Amazon aims to enhance the evaluation of AI models and increase human involvement in the process.
During the AWS re: Invent conference, AWS vice president of database, analytics, and machine learning Swami Sivasubramanian announced Model Evaluation on Bedrock – now available on preview – for models found in its repository Amazon Bedrock. Without a way to transparently test models, developers may end up using ones that are not accurate enough for a question-and-answer project or one that is too large for their use case.
“Model selection and evaluation is not just done at the beginning, but is something that’s repeated periodically,” Sivasubramanian said. “We think having a human in the loop is important, so we are offering a way to manage human evaluation workflows and metrics of model performance easily.”
Sivasubramanian mentioned to The Verge in a separate interview that developers often struggle to determine the most suitable model for their projects, leading to issues such as using overly powerful or oversized models.
Model Evaluation comprises automated and human evaluation components. In the automated version, developers can assess the performance of models on metrics such as robustness, accuracy, or toxicity for various tasks within the Bedrock console. Bedrock includes popular third-party AI models like Meta’s Llama 2, Anthropic’s Claude 2, and Stability AI’s Stable Diffusion.
While AWS provides test datasets, customers can also bring their own data into the benchmarking platform for a better understanding of the models’ behavior, followed by the generation of a report.
Involving humans, users can opt to work with an AWS human evaluation team or their own, specifying the task type, evaluation metrics, and the dataset they want to use. AWS will provide customized pricing and timelines for those working with its assessment team.

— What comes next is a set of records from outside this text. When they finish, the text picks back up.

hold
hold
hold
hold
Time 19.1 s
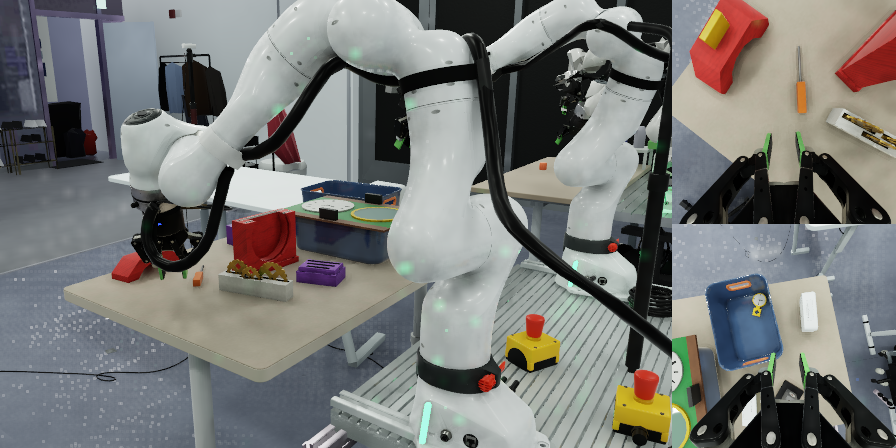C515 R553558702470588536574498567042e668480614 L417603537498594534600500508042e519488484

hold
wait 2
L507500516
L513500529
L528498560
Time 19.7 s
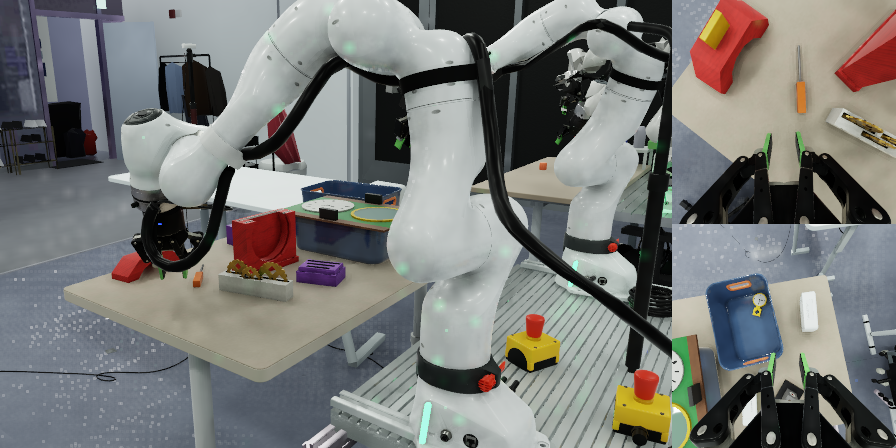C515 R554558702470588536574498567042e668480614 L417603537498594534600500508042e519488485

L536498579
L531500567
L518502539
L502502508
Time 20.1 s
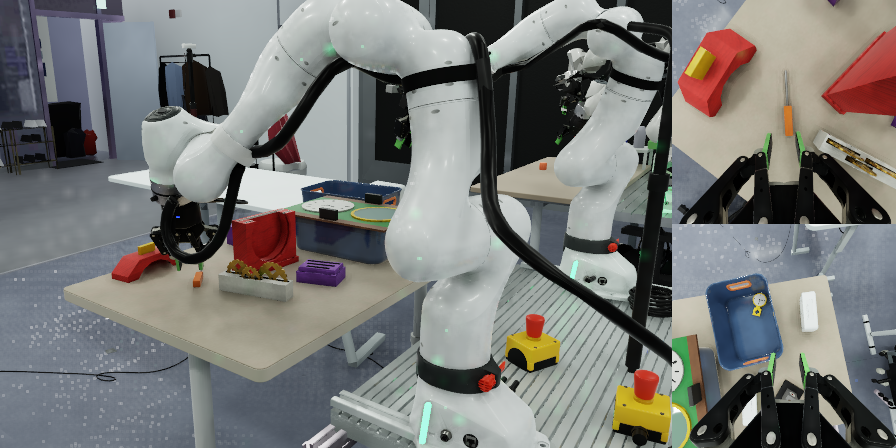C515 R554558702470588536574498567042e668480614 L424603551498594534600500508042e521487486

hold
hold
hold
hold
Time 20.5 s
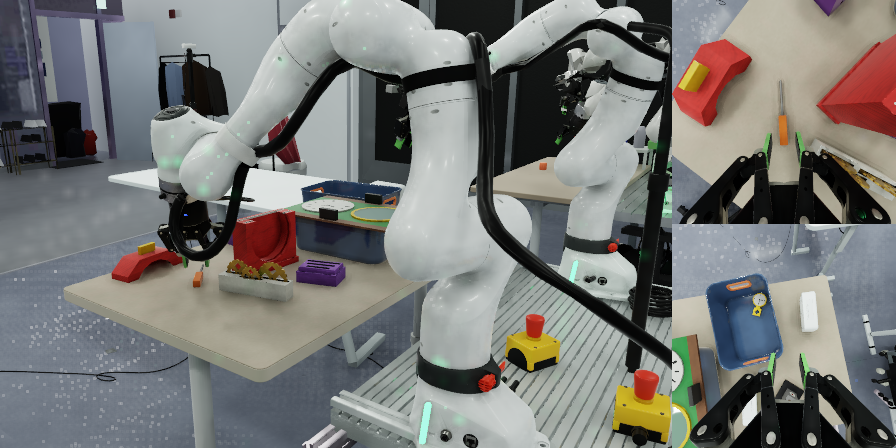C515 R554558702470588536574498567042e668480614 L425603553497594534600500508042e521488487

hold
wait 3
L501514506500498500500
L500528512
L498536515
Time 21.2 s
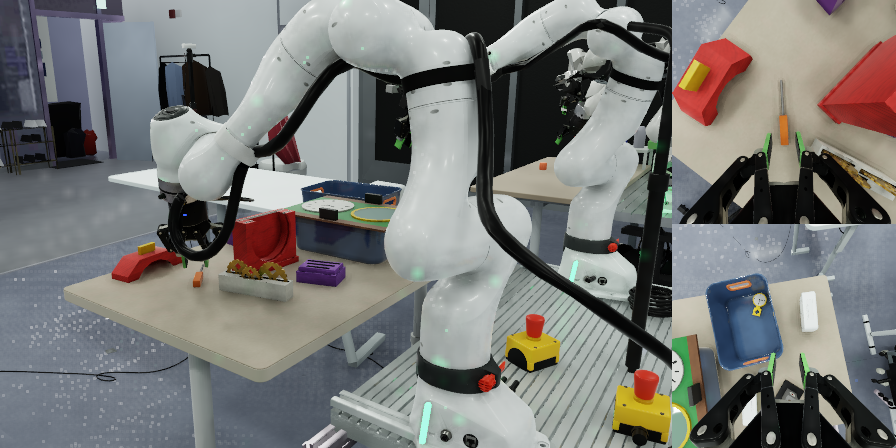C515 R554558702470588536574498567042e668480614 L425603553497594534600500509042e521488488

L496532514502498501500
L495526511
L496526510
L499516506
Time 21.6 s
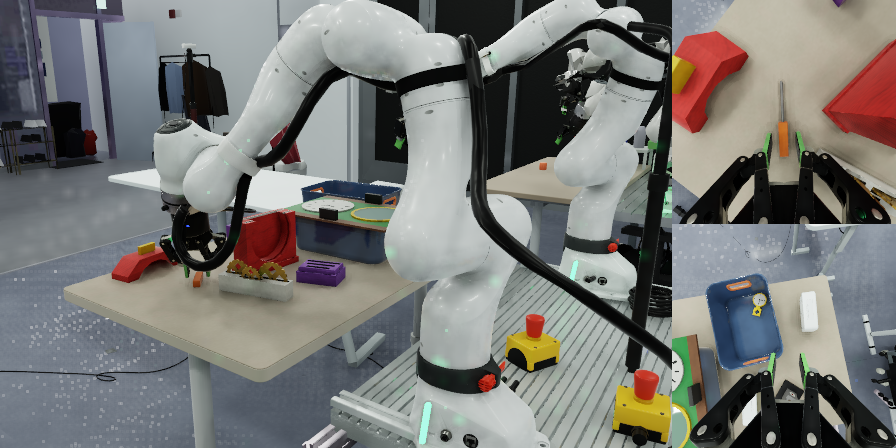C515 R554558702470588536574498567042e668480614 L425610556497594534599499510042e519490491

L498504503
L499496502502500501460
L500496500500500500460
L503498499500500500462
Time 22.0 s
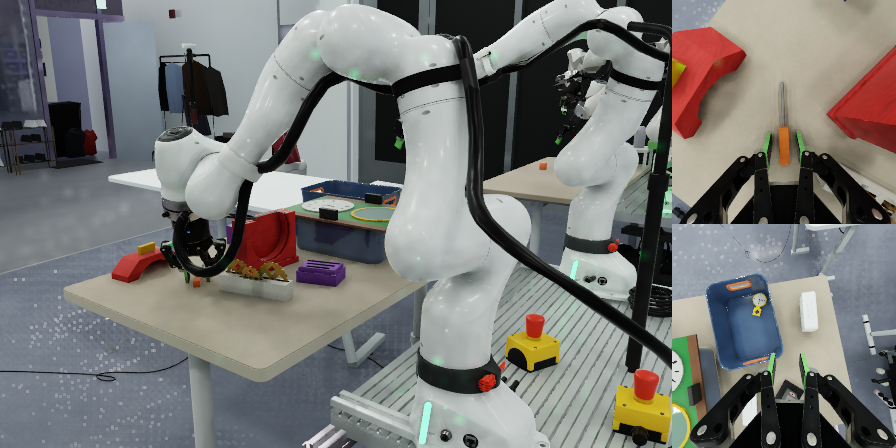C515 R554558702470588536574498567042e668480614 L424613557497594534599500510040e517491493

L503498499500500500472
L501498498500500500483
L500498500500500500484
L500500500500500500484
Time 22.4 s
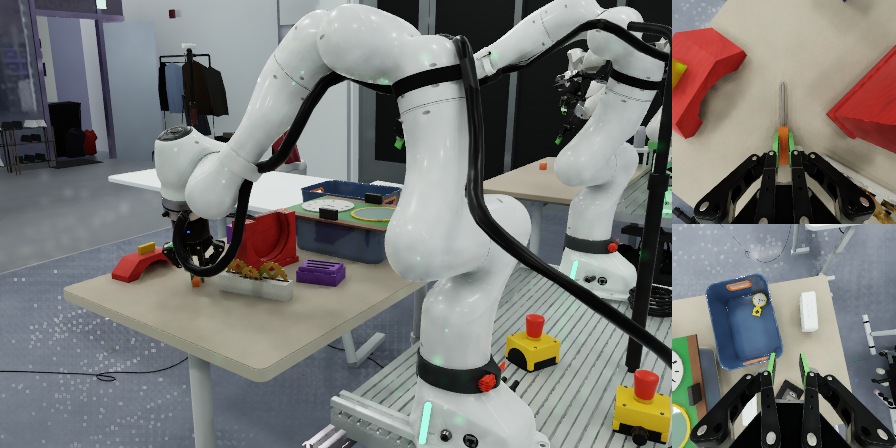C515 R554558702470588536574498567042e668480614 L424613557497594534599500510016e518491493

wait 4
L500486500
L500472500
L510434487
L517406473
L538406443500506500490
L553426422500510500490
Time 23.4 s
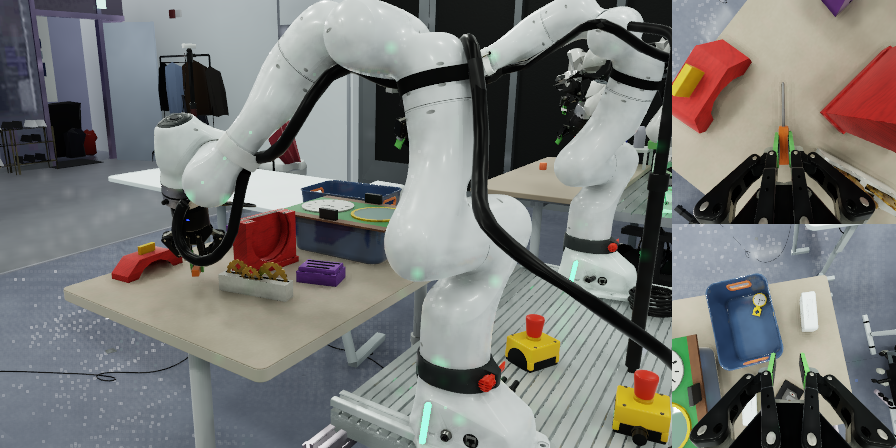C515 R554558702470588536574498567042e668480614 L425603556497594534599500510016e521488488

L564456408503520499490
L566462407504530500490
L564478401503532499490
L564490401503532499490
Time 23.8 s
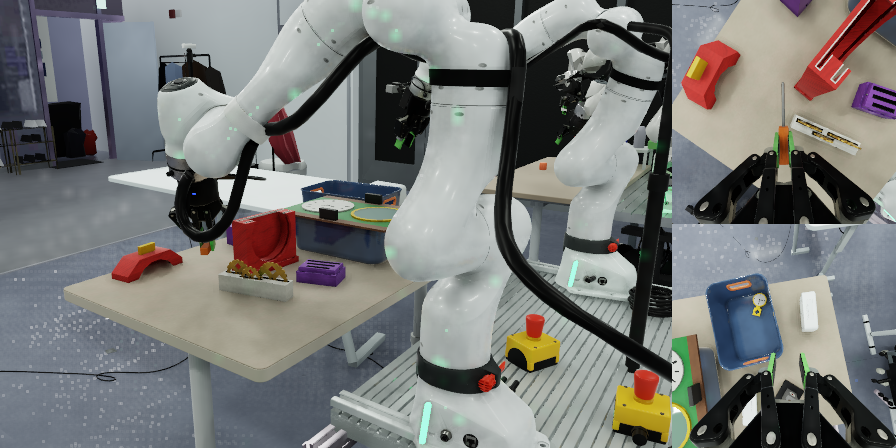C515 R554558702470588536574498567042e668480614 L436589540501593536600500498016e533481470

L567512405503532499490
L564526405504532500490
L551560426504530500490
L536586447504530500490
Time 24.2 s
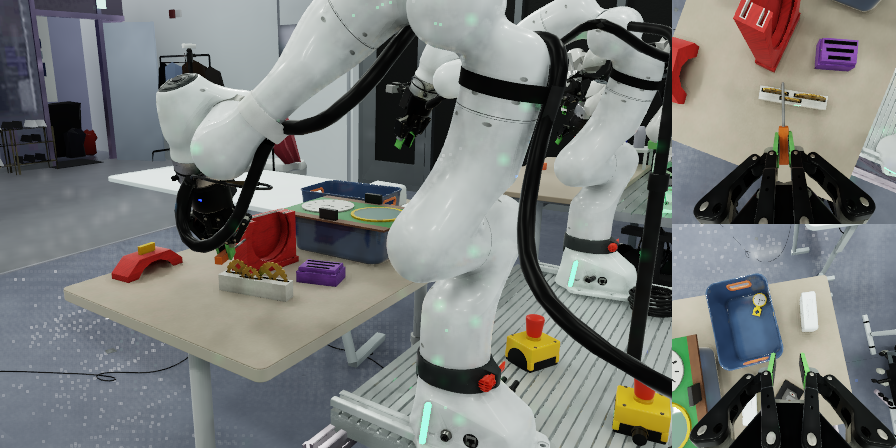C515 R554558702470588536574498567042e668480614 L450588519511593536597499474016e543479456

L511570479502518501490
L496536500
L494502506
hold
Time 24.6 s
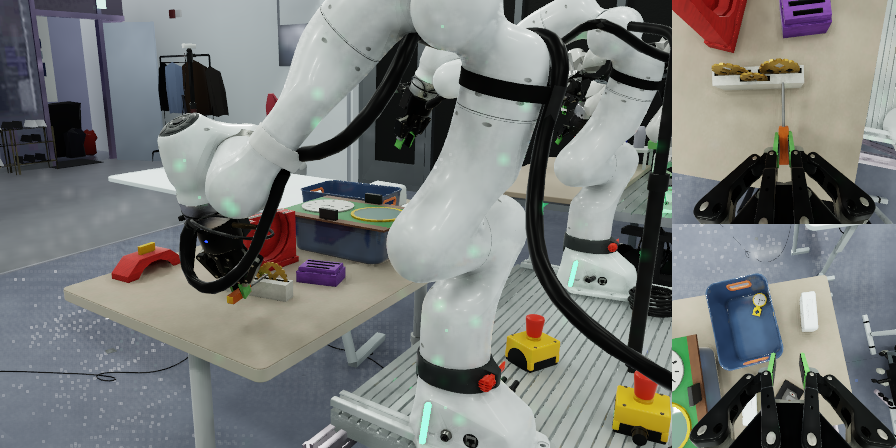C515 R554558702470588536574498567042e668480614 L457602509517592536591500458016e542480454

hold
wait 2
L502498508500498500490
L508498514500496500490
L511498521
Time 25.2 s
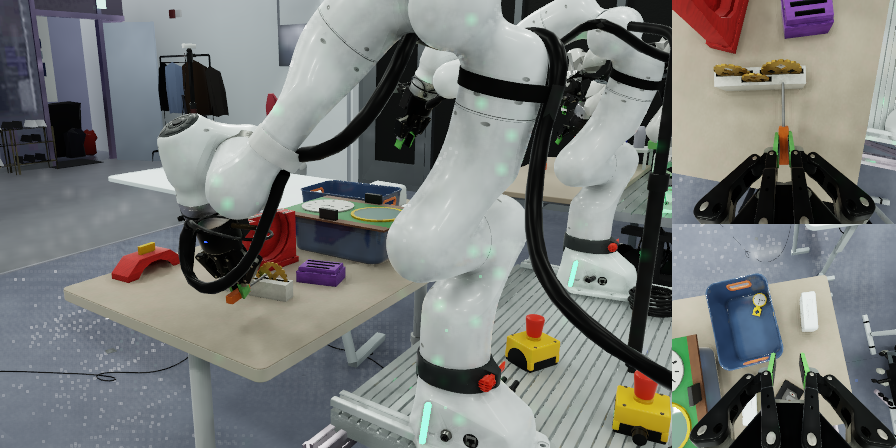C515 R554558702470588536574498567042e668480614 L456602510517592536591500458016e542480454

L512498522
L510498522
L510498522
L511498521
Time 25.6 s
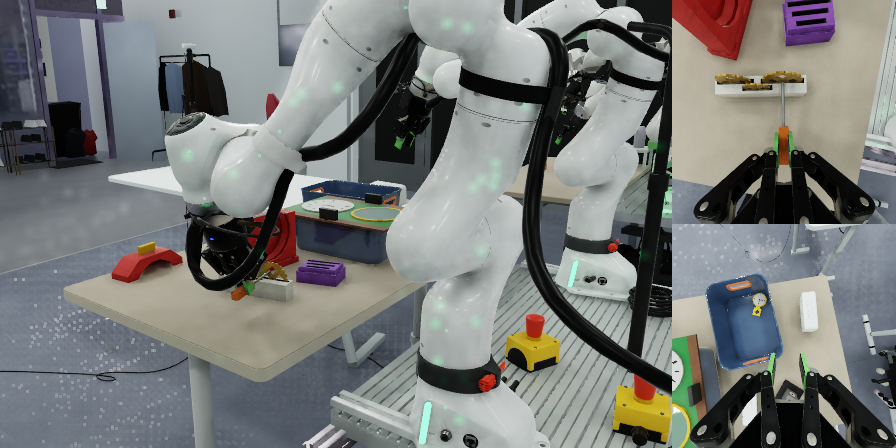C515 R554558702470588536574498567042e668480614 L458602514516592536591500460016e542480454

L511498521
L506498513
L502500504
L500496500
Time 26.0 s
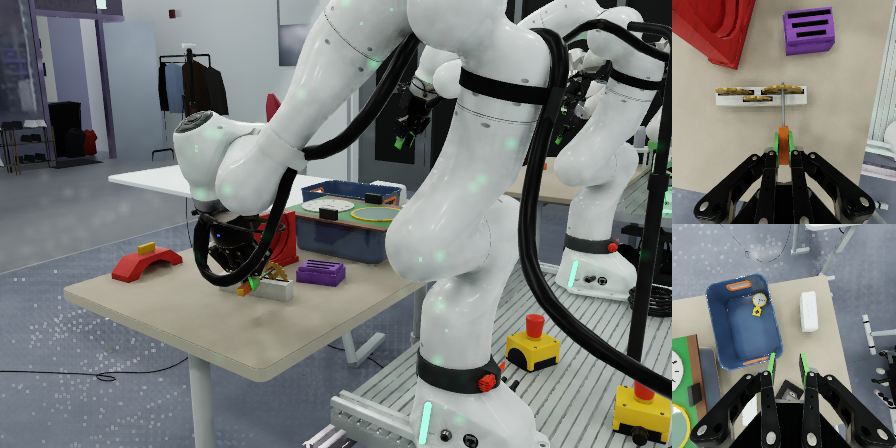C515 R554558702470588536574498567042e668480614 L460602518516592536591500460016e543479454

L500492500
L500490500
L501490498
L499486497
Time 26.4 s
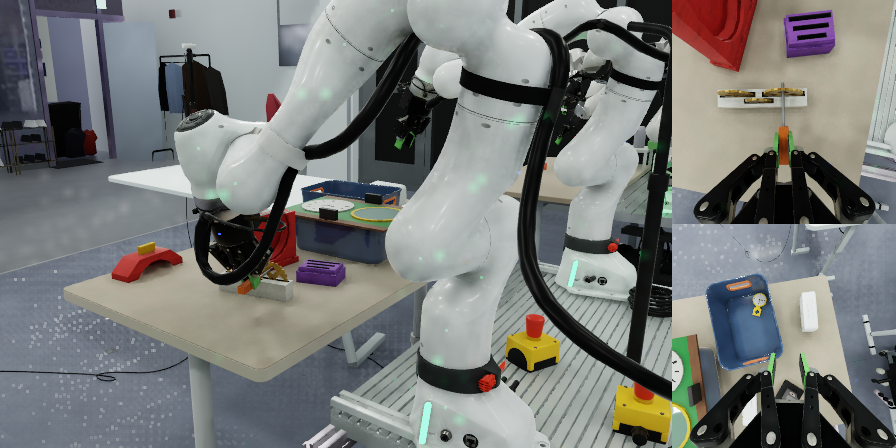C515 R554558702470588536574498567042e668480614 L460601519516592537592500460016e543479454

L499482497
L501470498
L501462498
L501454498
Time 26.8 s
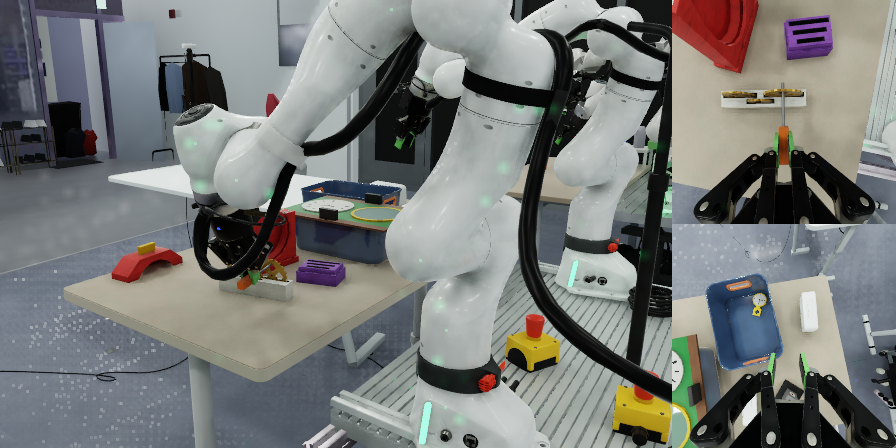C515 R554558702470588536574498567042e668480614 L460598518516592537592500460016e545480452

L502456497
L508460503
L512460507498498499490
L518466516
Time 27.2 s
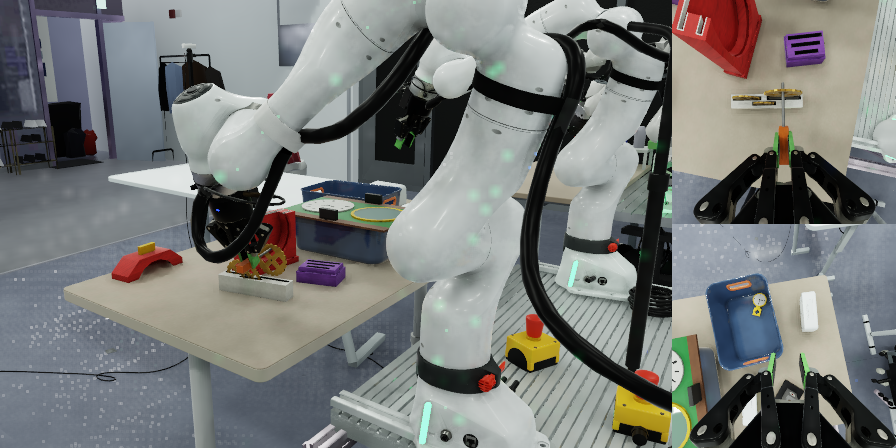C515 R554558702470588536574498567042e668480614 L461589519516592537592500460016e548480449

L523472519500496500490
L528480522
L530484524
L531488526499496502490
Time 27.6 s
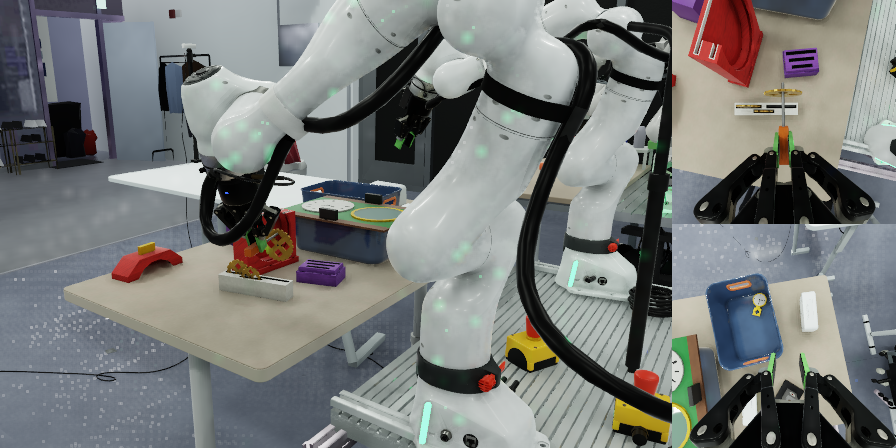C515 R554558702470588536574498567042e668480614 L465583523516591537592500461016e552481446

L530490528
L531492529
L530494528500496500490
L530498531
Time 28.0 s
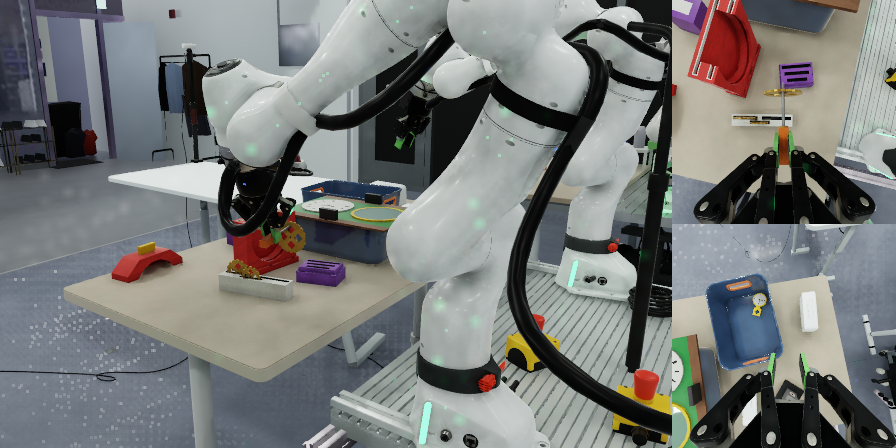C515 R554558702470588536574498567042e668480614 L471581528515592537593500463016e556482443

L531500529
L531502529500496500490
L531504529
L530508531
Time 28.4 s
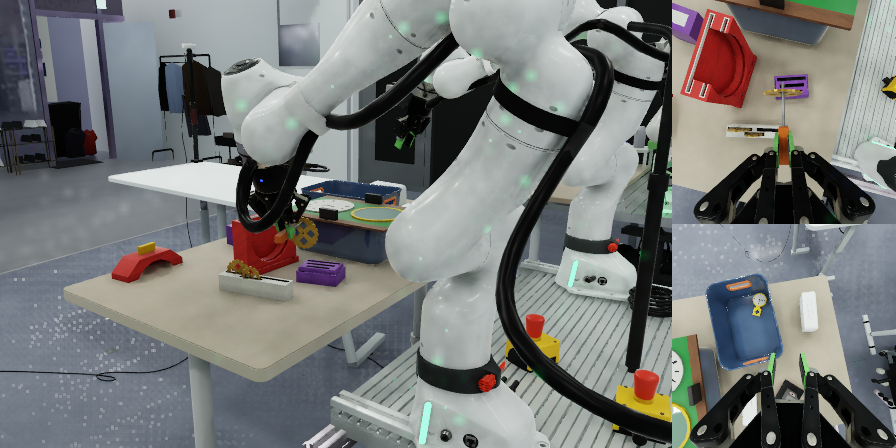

AWS vice president for generative AI Vasi Philomin mentioned to The Verge that gaining a better understanding of how models perform guides development and allows companies to ensure compliance with responsible AI standards before utilizing the model.
Sivasubramanian also emphasized that human evaluation of AI models can uncover metrics that automated systems may overlook, such as empathy or friendliness.
Philomin clarified that AWS will not mandate all customers to benchmark models, offering flexibility based on individual needs. While the benchmarking service is in preview, AWS will only charge for the model inference used during the evaluation.
As there is no specific standard for benchmarking AI models, Philomin highlighted the goal of Bedrock benchmarking to offer companies a means to measure the impact of a model on their projects rather than a broad evaluation of models.